Радик Яхин – Научное объяснение любви (страница 2)
— Покажи спектр, — сказал он.
Валентин Степанович коснулся экрана, и зеленая кривая сменилась разноцветным частотным распределением. Арсений смотрел на пики, которые должны были быть симметричными, но не были. Асимметрия была едва заметна — на уровне шума, если смотреть невнимательно. Но Арсений смотрел внимательно.
— Здесь есть структура, — сказал он, водя пальцем по экрану. — Ты видишь? Это не случайное распределение. Это… это похоже на отклик системы на внешнее воздействие.
— Внешнего воздействия нет, — возразил Валентин Степанович. — Камера изолирована. Экранирование — пять слоев. Температура — десять милликельвин. Вибрации — ниже порога чувствительности.
— Воздействие не обязательно должно быть физическим, — сказал Арсений и сам удивился своим словам.
Валентин Степанович посмотрел на него. В этом взгляде было что-то от того, как смотрят на человека, который только что сказал нечто одновременно гениальное и безумное. Арсений знал этот взгляд. Он видел его в зеркале по утрам.
— Ты о чем? — спросил Валентин Степанович.
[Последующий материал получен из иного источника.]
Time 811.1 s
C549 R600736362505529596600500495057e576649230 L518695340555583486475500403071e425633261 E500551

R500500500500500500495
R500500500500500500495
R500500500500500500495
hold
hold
— О наблюдении, — ответил Арсений. — О том, что система находится в состоянии когерентности, пока за ней не наблюдают. А мы наблюдаем. Постоянно. Датчики, регистраторы, мы сами, когда приходим и смотрим на показания. Наблюдение должно вызывать декогеренцию. Но здесь происходит обратное. Когерентность растет.
— Ты хочешь сказать, что система… нравится, когда на нее смотрят?
— Я хочу сказать, что система ведет себя так, как будто наблюдение не разрушает ее состояние, а поддерживает. Как будто… как будто она реагирует на внимание.
Валентин Степанович откинулся на спинку стула. Стул жалобно скрипнул.
— Ты понимаешь, что это значит? — спросил он.
Арсений понимал. Это значило, что все, что они знали о квантовой механике — о роли наблюдателя, о коллапсе волновой функции, о декогеренции, — было не просто неполным. Это было перевернутым с ног на голову. Если система может не только сохранять когерентность под наблюдением, но и усиливать ее, значит, акт наблюдения — это не пассивная регистрация. Это активное взаимодействие. Это диалог.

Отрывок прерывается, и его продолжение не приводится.